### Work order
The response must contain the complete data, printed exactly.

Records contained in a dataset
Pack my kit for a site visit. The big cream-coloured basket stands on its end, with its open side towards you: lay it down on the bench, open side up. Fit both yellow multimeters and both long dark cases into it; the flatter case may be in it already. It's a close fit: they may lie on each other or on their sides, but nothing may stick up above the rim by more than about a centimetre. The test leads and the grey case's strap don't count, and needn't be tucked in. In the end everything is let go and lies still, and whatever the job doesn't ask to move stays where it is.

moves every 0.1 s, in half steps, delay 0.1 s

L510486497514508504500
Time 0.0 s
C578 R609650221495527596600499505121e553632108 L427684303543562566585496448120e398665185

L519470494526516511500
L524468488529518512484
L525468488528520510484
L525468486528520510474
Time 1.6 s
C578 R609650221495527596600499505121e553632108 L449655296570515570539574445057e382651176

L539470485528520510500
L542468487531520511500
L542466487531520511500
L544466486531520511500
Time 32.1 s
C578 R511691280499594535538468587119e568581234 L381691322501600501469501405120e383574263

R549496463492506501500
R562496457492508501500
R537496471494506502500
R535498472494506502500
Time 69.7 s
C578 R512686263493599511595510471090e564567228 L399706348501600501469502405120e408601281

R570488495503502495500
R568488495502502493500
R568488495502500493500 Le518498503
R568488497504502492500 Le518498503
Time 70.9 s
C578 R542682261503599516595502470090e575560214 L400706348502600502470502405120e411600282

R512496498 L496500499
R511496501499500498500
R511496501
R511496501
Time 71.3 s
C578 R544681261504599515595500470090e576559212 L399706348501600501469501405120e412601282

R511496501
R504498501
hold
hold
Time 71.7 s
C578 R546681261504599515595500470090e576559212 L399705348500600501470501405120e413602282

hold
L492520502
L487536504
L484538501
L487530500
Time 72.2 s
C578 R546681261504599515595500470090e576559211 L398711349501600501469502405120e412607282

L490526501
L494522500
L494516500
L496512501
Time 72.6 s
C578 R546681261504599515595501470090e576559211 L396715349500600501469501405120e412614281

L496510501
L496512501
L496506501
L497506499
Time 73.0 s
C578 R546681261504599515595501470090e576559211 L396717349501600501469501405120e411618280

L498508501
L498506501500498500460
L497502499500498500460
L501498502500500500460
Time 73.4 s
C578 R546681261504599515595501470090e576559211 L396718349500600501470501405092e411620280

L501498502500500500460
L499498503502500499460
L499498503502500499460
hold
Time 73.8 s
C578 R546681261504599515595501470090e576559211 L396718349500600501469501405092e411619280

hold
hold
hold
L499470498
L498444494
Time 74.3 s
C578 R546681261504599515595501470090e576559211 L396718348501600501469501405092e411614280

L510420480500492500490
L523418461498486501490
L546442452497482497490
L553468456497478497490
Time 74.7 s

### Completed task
Pack my kit for a site visit. The big cream-coloured basket stands on its end, with its open side towards you: lay it down on the bench, open side up. Fit both yellow multimeters and both long dark cases into it; the flatter case may be in it already. It's a close fit: they may lie on each other or on their sides, but nothing may stick up above the rim by more than about a centimetre. The test leads and the grey case's strap don't count, and needn't be tucked in. In the end everything is let go and lies still, and whatever the job doesn't ask to move stays where it is.

moves every 0.1 s, in half steps, delay 0.1 s

L510486497514508504500
Time 0.0 s
C578 R609650221495527596600499505121e553632108 L427684303543562566585496448120e398665185

L519470494526516511500
L524468488529518512484
L525468488528520510484
L525468486528520510474
Time 1.6 s
C578 R609650221495527596600499505121e553632108 L449655296570515570539574445057e382651176

L539470485528520510500
L542468487531520511500
L542466487531520511500
L544466486531520511500
Time 32.1 s
C578 R511691280499594535538468587119e568581234 L381691322501600501469501405120e383574263

R549496463492506501500
R562496457492508501500
R537496471494506502500
R535498472494506502500
Time 69.7 s
C578 R512686263493599511595510471090e564567228 L399706348501600501469502405120e408601281

R570488495503502495500
R568488495502502493500
R568488495502500493500 Le518498503
R568488497504502492500 Le518498503
Time 70.9 s
C578 R542682261503599516595502470090e575560214 L400706348502600502470502405120e411600282

R512496498 L496500499
R511496501499500498500
R511496501
R511496501
Time 71.3 s
C578 R544681261504599515595500470090e576559212 L399706348501600501469501405120e412601282

R511496501
R504498501
hold
hold
Time 71.7 s
C578 R546681261504599515595500470090e576559212 L399705348500600501470501405120e413602282

hold
L492520502
L487536504
L484538501
L487530500
Time 72.2 s
C578 R546681261504599515595500470090e576559211 L398711349501600501469502405120e412607282

L490526501
L494522500
L494516500
L496512501
Time 72.6 s
C578 R546681261504599515595501470090e576559211 L396715349500600501469501405120e412614281

L496510501
L496512501
L496506501
L497506499
Time 73.0 s
C578 R546681261504599515595501470090e576559211 L396717349501600501469501405120e411618280

L498508501
L498506501500498500460
L497502499500498500460
L501498502500500500460
Time 73.4 s
C578 R546681261504599515595501470090e576559211 L396718349500600501470501405092e411620280

L501498502500500500460
L499498503502500499460
L499498503502500499460
hold
Time 73.8 s
C578 R546681261504599515595501470090e576559211 L396718349500600501469501405092e411619280

hold
hold
hold
L499470498
L498444494
Time 74.3 s
C578 R546681261504599515595501470090e576559211 L396718348501600501469501405092e411614280

L510420480500492500490
L523418461498486501490
L546442452497482497490
L553468456497478497490
Time 74.7 s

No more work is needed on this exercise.